His attacks on globalism, China, free trade, the UN, NATO, climate change and finally the scientists who warned him of the devastating effects of the COVID-19 pandemic solidified his base of mainly less educated middle aged white workers, who were becoming increasingly frustrated and angry at the huge demographic shifts that the US had seen in the last two to three decades while, at the same time, seeing their blue collar jobs move to China. Trump touched a raw nerve and was able to put together a motley voter base that included Evangelicals, white supremacists and angry middle-aged white workers.

Trump used Islamophobia to drum up support from his base while demonising China for stealing American jobs and later for spreading the virus. His anti-immigrant rhetoric was the icing on the cake along with his promise to build a wall along the borders with Mexico. His populist, divisive, fear mongering style endeared him to many, who overlooked his personal and moral track record. It was a bleak moment in America’s history; one fueled by fear, anxiety and a clear departure from universal American values.

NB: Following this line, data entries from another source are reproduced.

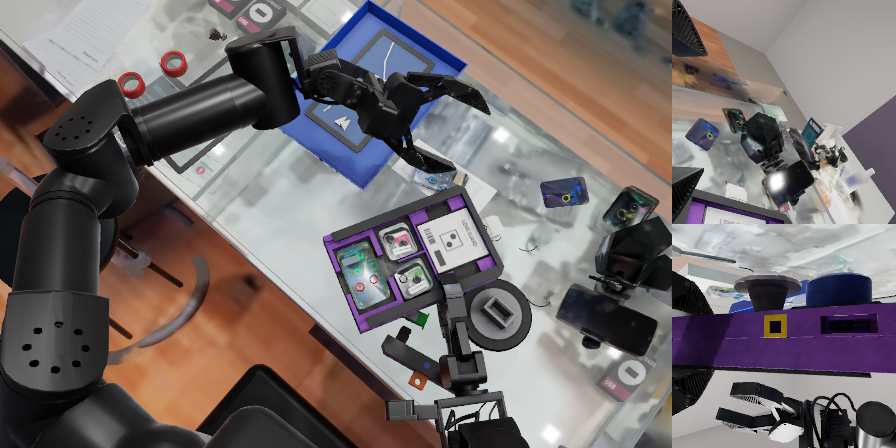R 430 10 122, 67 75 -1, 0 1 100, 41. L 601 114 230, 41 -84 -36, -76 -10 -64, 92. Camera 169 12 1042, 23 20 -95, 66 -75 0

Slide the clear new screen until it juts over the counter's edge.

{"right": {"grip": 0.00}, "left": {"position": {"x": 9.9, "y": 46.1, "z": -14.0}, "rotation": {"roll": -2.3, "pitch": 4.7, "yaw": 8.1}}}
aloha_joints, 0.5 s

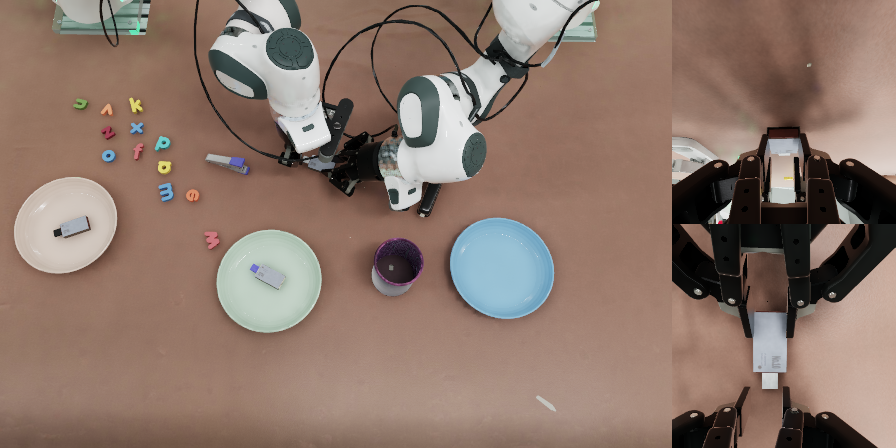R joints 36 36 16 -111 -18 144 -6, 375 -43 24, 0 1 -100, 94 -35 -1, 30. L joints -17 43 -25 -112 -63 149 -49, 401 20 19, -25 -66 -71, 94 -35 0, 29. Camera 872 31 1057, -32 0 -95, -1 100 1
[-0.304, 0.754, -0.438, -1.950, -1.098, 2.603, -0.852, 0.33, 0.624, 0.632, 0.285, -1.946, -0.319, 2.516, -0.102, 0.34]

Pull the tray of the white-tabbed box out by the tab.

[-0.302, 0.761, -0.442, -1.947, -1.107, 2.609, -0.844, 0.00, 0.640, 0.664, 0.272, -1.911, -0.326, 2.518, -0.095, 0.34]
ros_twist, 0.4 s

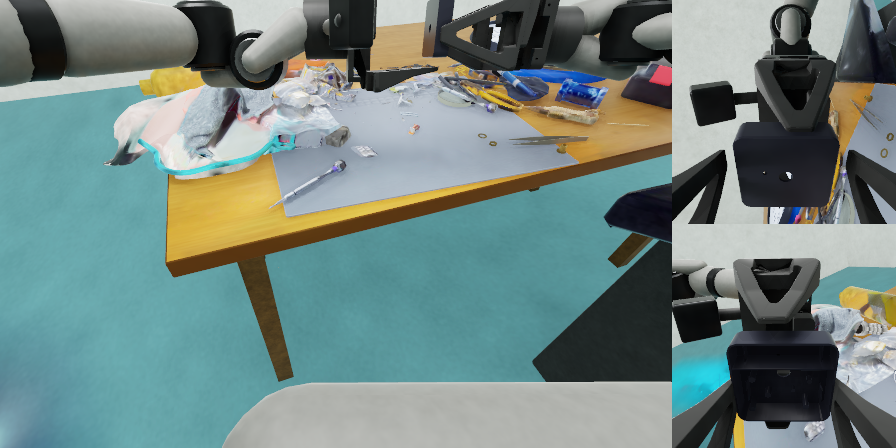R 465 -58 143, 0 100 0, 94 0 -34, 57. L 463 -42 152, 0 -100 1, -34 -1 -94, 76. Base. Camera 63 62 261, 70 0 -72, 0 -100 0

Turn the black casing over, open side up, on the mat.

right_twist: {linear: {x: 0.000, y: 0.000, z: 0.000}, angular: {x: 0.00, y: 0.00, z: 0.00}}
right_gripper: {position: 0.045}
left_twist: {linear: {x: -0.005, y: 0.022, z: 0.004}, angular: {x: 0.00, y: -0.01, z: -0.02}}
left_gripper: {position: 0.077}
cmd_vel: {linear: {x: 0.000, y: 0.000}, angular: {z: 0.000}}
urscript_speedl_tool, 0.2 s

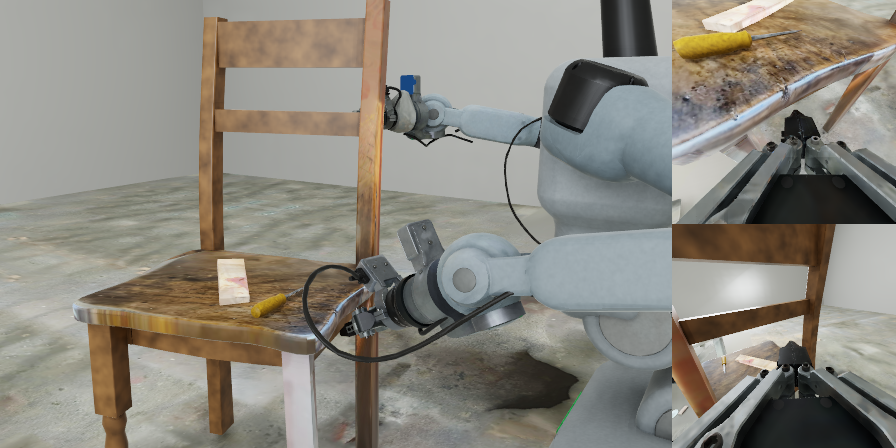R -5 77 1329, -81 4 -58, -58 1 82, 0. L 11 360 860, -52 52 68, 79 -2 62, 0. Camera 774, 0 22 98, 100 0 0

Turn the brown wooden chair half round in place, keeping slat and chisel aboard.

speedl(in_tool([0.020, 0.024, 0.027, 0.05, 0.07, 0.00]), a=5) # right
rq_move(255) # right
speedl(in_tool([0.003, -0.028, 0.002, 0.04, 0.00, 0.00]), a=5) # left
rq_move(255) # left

But even if Trump is going down Trumpism is not. With 70 million people voting for him even when more than 230,000 Americans had succumbed to COVID-19, even when the economy had shed millions of jobs and millions of Americans are unable to pay their rent, keep a job or pay their health insurance premiums, his populist dogma will live on. It will take years for the country to come together. Even out of office, Trump will continue to play the victim and peddle conspiracy theories.

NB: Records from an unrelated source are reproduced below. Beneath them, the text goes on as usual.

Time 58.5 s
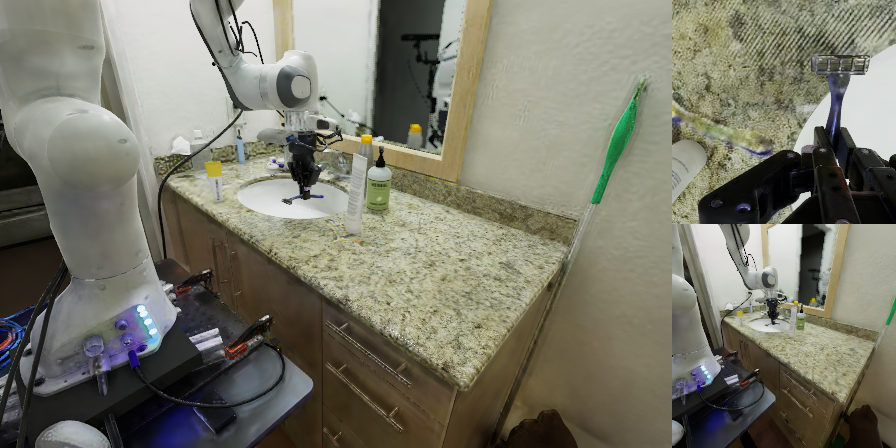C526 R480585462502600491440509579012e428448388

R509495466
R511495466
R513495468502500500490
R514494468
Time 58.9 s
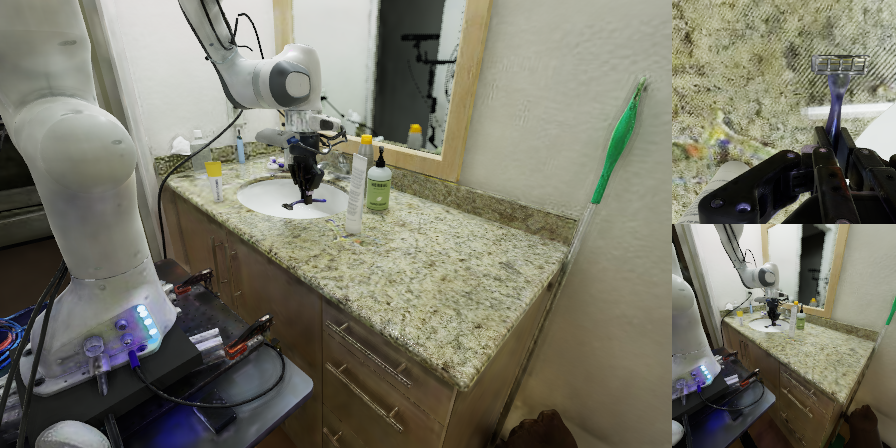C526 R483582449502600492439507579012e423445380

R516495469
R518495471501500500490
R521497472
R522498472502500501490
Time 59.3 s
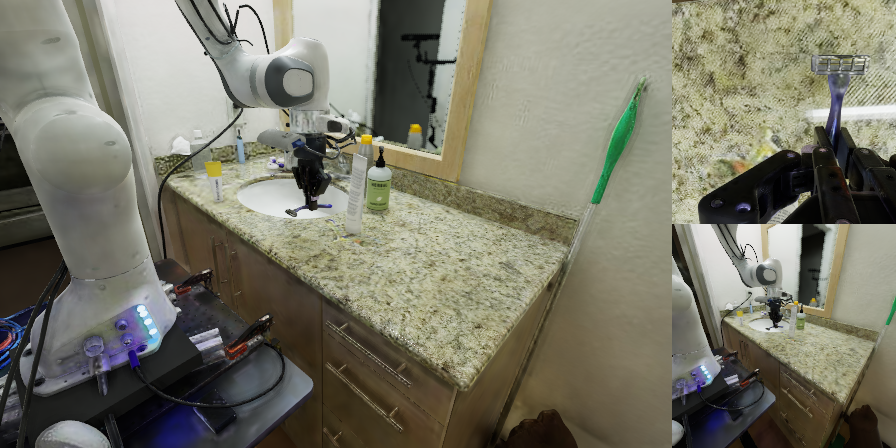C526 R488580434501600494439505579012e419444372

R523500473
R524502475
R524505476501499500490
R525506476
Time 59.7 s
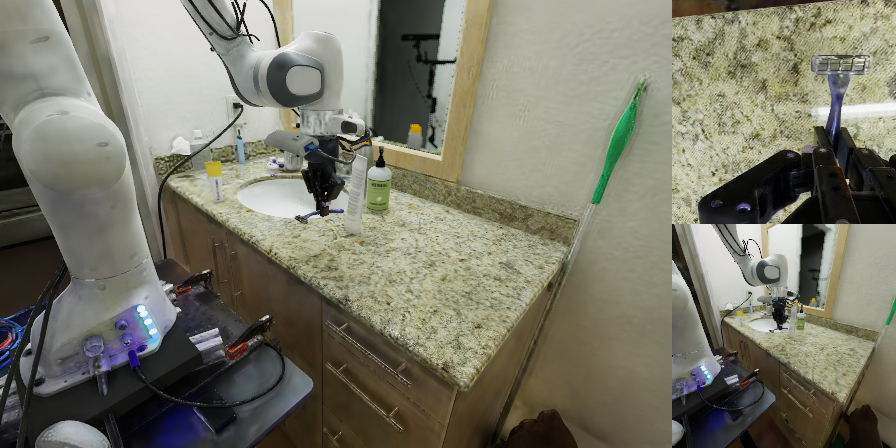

Biden was never an ideal or a charismatic candidate. But he will bring back civility to the office of the presidency; a sure and trusted choice. The American people; those who loathed the Trump era, wanted to restore dignity, tolerance and a balanced leadership. So did the world! America remains the leading global force and its influence on regional politics cannot be discounted.

It remains to be seen if Biden will be able to steer American politics, both domestic and foreign, from Trump’s trajectory. Without a majority in the Senate he will have a tough time appointing his key staff. We know that he will cancel many of Trump’s Executive Orders through ones of his own. The US will rejoin the Paris Climate Agreement and will renegotiate a way to save the Iran nuclear deal. We know that he will restore aid to the Palestinians and UNRWA and revive the two-state solution, putting an end to the “Deal of the Century” . And we know that he will work with the rest of the world in fighting the pandemic; giving scientists a crucial say in what to do.

But his attempts to roll back some of Trump’s audacious achievements will be stymied. Without a majority in the Senate will not be able to confront one of Trump’s lasting legacies which is the packing of the US Supreme Court with a majority of Conservative judges. The Green New Deal, a progressive agenda, will be blocked by Conservatives for being too far on the left.

Biden may still be able to restore bi-partisanship on other issues. The Republican Party will have to rid itself of Trump’s most stinging stigmas. The US under Biden will be embroiled in domestic challenges. But the world will breathe a sigh of relief that the tide of Trumpism, for now, has been checked. America needs a reprieve and so does the world!

Osama Al Sharif is a journalist and political commentator based in Amman.